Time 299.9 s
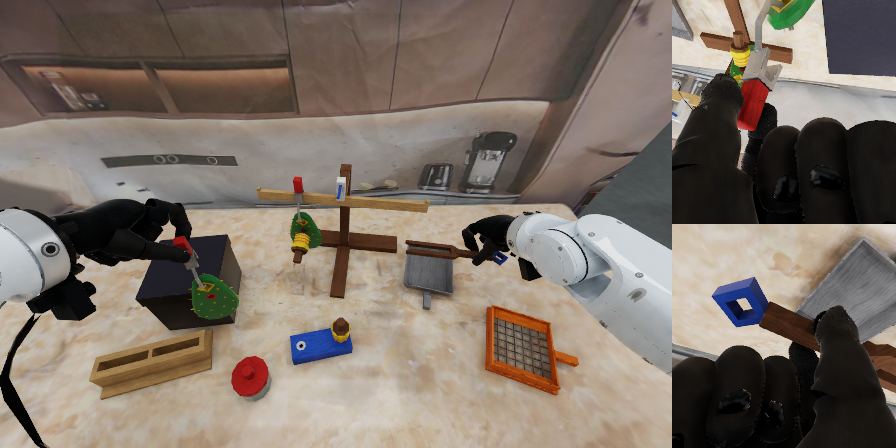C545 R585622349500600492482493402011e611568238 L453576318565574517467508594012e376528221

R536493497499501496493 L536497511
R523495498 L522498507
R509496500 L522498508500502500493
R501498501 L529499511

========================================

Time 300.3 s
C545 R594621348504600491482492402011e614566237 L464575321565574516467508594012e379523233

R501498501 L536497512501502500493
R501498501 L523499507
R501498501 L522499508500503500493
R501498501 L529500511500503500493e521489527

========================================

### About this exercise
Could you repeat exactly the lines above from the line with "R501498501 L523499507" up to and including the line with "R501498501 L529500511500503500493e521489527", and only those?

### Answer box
R501498501 L523499507
R501498501 L522499508500503500493
R501498501 L529500511500503500493e521489527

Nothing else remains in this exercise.